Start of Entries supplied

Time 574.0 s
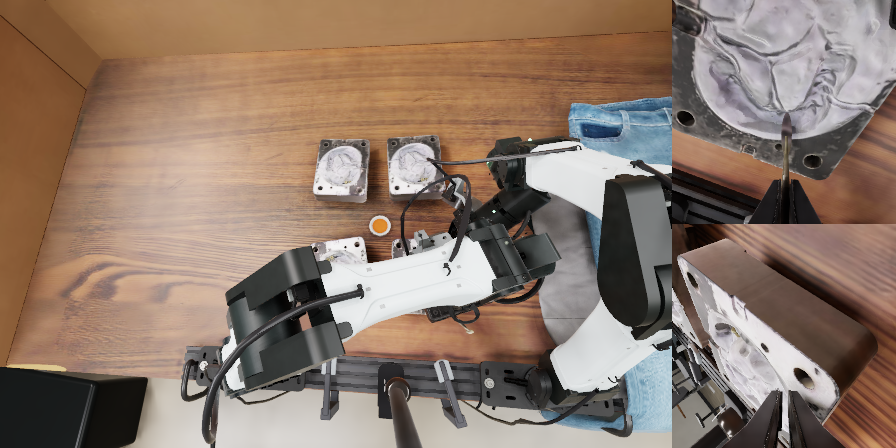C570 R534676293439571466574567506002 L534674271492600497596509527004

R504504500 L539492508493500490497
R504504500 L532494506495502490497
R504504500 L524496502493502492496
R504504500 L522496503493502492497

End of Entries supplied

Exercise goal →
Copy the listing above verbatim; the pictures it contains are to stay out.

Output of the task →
Time 574.0 s
C570 R534676293439571466574567506002 L534674271492600497596509527004

R504504500 L539492508493500490497
R504504500 L532494506495502490497
R504504500 L524496502493502492496
R504504500 L522496503493502492497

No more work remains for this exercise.